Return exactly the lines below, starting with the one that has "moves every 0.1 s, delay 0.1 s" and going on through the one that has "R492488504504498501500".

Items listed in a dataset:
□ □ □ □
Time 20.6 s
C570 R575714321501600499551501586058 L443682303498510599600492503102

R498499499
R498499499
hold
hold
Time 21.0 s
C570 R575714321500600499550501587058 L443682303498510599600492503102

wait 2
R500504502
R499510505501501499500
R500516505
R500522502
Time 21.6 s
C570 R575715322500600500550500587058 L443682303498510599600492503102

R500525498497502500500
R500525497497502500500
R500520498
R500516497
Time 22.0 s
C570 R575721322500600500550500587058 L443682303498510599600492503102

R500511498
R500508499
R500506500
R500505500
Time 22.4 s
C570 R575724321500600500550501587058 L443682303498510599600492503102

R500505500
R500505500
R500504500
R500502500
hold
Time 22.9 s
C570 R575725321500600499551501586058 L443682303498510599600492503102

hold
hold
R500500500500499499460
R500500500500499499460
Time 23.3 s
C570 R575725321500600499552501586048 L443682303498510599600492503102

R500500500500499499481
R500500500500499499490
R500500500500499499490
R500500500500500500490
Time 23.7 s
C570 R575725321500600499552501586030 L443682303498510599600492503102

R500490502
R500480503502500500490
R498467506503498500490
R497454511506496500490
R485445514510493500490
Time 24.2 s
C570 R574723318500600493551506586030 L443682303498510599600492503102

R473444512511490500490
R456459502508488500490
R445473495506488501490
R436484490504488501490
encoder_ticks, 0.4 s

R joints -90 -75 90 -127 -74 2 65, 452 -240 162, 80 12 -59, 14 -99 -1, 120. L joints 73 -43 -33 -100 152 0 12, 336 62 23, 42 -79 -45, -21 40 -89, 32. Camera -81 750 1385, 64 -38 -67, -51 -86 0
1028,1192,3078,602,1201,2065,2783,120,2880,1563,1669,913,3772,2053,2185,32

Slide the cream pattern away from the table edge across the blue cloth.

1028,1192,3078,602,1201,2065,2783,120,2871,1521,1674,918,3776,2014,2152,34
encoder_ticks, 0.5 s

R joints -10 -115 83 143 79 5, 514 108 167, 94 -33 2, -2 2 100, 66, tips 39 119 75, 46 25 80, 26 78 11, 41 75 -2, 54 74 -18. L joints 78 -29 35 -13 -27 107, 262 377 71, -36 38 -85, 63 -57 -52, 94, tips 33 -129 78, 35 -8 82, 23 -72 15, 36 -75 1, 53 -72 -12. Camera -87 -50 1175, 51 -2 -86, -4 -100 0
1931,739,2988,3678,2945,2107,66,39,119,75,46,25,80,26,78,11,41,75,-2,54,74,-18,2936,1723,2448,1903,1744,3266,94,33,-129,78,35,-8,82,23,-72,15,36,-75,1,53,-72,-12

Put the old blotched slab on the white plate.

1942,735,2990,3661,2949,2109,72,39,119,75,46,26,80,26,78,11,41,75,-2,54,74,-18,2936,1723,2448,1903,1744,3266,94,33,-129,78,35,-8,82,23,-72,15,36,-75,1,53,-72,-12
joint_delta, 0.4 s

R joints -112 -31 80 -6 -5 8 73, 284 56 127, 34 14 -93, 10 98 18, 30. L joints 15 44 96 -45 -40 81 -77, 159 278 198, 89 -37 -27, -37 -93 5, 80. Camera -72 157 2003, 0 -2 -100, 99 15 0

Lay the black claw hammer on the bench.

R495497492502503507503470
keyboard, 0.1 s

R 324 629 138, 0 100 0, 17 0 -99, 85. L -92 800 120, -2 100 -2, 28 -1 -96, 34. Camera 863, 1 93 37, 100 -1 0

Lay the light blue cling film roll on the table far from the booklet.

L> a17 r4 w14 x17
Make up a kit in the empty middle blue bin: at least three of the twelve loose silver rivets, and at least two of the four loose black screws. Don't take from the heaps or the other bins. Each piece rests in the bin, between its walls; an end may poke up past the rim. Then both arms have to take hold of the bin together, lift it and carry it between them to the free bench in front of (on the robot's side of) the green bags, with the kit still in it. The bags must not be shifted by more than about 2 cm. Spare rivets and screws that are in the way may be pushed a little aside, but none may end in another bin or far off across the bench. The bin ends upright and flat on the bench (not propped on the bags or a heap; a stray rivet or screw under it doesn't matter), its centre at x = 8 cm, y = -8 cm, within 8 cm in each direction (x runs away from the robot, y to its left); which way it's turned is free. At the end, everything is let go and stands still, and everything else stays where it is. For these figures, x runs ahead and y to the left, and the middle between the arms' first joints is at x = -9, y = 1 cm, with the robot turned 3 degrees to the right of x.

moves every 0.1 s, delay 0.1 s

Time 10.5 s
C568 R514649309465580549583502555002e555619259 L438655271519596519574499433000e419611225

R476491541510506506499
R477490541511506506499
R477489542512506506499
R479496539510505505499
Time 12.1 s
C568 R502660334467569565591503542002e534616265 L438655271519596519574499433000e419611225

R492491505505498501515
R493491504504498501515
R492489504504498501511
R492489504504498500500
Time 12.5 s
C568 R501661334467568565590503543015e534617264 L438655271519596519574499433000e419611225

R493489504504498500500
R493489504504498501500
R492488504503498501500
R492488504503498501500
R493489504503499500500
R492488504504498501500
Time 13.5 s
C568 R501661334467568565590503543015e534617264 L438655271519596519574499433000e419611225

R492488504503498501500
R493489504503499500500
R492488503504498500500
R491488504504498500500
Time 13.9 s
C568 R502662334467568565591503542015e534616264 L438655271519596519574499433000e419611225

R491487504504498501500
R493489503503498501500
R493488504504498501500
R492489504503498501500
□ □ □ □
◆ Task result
moves every 0.1 s, delay 0.1 s

Time 10.5 s
C568 R514649309465580549583502555002e555619259 L438655271519596519574499433000e419611225

R476491541510506506499
R477490541511506506499
R477489542512506506499
R479496539510505505499
Time 12.1 s
C568 R502660334467569565591503542002e534616265 L438655271519596519574499433000e419611225

R492491505505498501515
R493491504504498501515
R492489504504498501511
R492489504504498500500
Time 12.5 s
C568 R501661334467568565590503543015e534617264 L438655271519596519574499433000e419611225

R493489504504498500500
R493489504504498501500
R492488504503498501500
R492488504503498501500
R493489504503499500500
R492488504504498501500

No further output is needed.